For the most part they succeeded. GM Jon Daniels and president Nolan Ryan did the bulk of the talking, mostly insisting that they were happy with everyone's performance and that it was too early to say much specific about the off-season. They're disappointed in the way Josh Hamilton's season ended, they said, as is Hamilton. They won't pre-empt his free agent market-testing with a contract offer.

Otherwise, no decisions have been made on the coaching staff, other free agents to pursue, the salary cap or anything else, including, one can assume, lunch.

"JD, have you considered a turkey sandwich on sourdough, maybe with avocado?" Evan Grant didn't ask but should have.

"Turkey is obviously a quality protein, but it's still too early to talk specifics," Daniels would have said.

It went on like that until halfway through the presser, when someone asked Manager Ron Washington to do a little self-evaluation. He obliged, of course.

"Maybe I played them into the ground," he said. He was acknowledging an oft-cited criticism of the way he handled his roster this season, during which seven starters played 147 games or more. Five -- Kinsler, Andrus, Cruz, Young, Beltre -- played more than 155.
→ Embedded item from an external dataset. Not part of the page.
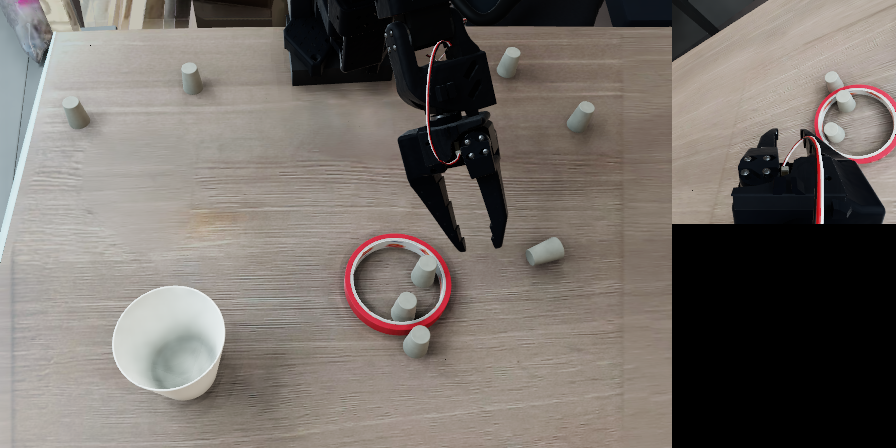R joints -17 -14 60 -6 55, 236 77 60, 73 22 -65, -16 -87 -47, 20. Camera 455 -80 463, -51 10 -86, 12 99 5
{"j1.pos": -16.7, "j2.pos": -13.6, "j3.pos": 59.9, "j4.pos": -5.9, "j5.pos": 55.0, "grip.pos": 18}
It led, he said, to the team failing to execute late in the season.

"When I look back at when it started, it was in Seattle," he said. "We just never had enough guys in the lineup hitting on the cylinders at the same time."

"It wasn't just in the lineup" either, he said. It was in the pitching, it was in the baserunning, it was everything, he said.

"I question myself for that. There's always something you can learn in this game."

What was especially cool about Washington's honesty was that it dragged the entire show off-script. Later, Daniels came to his manager's defense, and in the process had to get specific about his own short-comings.

"There's not a guy who's more honest, more accountable, more open [than Washington], and I think that's why players respect him," Daniels said. "I appreciate him saying that maybe the reason [they lost] was the players were out of gas, but there were a lot of reasons."

Among those reasons, Daniels said: They often didn't have a good enough fifth starter to run out there, which theoretically could have handcuffed Wash into over-playing his best hitters. (Remember, Daniels pointed out: One more regular-season win and the Rangers are still playing.)

"Wash preaches accountability," Daniels said, "so he's taking accountability. But it's not on him. It's on all of us. But especially Hamilton."

I added the emphasis on that last part. I also made it up. He didn't say that. He wanted to though. I could hear it.